I have no idea if this is remotely close to reality but, what if, their culture of breaking things and bad uptime is what allowed them to move fast and build a great product in the first place?
This is causing actions jobs to hang after completing, consuming precious minutes. I don't think I've ever seen a refund when this happens, so I recommend everyone check their jobs and cancel them for now.
These incidents have to hurt Azure's brand value. It's a monster task to run something as big as GitHub, if they ever get it stable it will lend a lot of credibility to Microsoft's cloud skills.
There's not really all that much pointing to an infrastructure level failure - it's possible, but it's just as likely it's an application-level failure somewhere in Github's code. The API is returning 500s and not 503s and the failure is relatively quick, so it's not obviously a server outage.
1) Is GitHub runing under Azure's technology stack?
2) Is GitHub under Azure's mamagement (in contrast to Visual Studio's team)?
I'm not sure about two but I'm pretty sure that GitHub doesn't run under Azure at all, considering that GitHub has fully separate networking from MSN's/Azure's (and GitHub's machines do pingback unlike most of Microsoft's machines which don't).
At least one good thing about GH is that while things break, the status page is updated relatively fast compared to other companies, when all HN knows about outage for 1h+ until it's acknowledged.
For example: while actions are down, branches can be merged without ci tests passing, even for protected branches. This just happened on one of my repos.
One of our systems runs AWS code repository in parallel to Github and builds are triggered from there (but not in us-east-1). Time to migrate the rest of our systems to having that fallback.
It's almost the same time as their incident yesterday too. Although today the scope is wider - yesterday it was Webhooks and Actions. Today core git is broken as well as the APIs.
Yep. I hope they post an aws style postmortem… this is kinda ridiculous (although I do empathize as an ops person). Webhooks breaking broke all of our pr bots bringing development to a standstill yesterday; today everything seems f’d.
Here we go again. GitHub going completely down at least once a month as I said. [0] So nothing has changed. That is excluding the smaller intermittent issues. Let's see if anyone implemented a self-hosted backup or failsafe just in case.

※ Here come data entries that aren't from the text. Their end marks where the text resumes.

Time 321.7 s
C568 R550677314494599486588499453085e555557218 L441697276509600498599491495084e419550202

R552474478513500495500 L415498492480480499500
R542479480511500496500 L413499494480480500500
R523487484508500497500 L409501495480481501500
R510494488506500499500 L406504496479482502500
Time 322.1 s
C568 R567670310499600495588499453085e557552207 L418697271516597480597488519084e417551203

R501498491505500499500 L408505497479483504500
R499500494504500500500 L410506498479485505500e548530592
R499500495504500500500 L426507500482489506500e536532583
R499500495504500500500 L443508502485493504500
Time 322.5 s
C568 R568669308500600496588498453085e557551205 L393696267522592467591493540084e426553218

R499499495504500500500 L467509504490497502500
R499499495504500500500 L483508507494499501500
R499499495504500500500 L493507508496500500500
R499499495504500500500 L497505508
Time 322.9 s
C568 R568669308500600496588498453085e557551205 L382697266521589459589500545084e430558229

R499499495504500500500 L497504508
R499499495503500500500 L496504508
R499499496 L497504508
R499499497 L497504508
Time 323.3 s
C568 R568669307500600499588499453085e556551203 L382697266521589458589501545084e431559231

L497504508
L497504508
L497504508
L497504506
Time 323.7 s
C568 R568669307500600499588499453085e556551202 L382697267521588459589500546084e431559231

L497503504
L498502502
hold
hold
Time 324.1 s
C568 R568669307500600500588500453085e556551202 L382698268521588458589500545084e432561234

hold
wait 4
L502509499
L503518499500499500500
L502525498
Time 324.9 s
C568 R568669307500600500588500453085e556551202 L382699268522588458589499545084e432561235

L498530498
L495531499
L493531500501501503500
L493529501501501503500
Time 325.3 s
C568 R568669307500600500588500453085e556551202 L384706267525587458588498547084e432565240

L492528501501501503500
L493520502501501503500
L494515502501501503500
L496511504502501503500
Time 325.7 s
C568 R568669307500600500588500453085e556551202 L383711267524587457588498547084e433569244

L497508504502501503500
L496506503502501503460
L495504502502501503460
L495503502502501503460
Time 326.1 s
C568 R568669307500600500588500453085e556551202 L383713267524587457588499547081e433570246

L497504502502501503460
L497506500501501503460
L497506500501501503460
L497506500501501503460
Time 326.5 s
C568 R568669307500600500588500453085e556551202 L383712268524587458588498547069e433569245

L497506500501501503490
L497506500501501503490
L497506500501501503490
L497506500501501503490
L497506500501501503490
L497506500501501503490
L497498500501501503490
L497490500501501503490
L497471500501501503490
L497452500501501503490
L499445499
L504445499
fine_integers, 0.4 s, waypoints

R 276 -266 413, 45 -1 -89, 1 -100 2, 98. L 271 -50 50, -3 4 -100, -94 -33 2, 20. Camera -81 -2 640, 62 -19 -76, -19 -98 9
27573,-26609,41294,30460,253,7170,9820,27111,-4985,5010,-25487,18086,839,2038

[+] [-] Wavelets|4 years ago|reply
[+] [-] adelarsq|4 years ago|reply
[+] [-] forgingahead|4 years ago|reply
Guess it's time to go play some video games....
https://xkcd.com/303/
[+] [-] dgellow|4 years ago|reply
[+] [-] ahmadrosid|4 years ago|reply
[+] [-] distartin|4 years ago|reply
[+] [-] lukeinator42|4 years ago|reply
[+] [-] m3nu|4 years ago|reply
[+] [-] avar|4 years ago|reply
[+] [-] gfunk911|4 years ago|reply
[+] [-] hackandtrip|4 years ago|reply
[+] [-] totony|4 years ago|reply
>Time for some manual DoS
[+] [-] doersino|4 years ago|reply
[+] [-] svnpenn|4 years ago|reply
[+] [-] mkoubaa|4 years ago|reply
[+] [-] 5e92cb50239222b|4 years ago|reply
[+] [-] everfrustrated|4 years ago|reply
Eventually they took it down as their outages were just too often.
GitHub has _always_ had terrible uptime. It's a great product - wish something would change but it seems cultural at this point.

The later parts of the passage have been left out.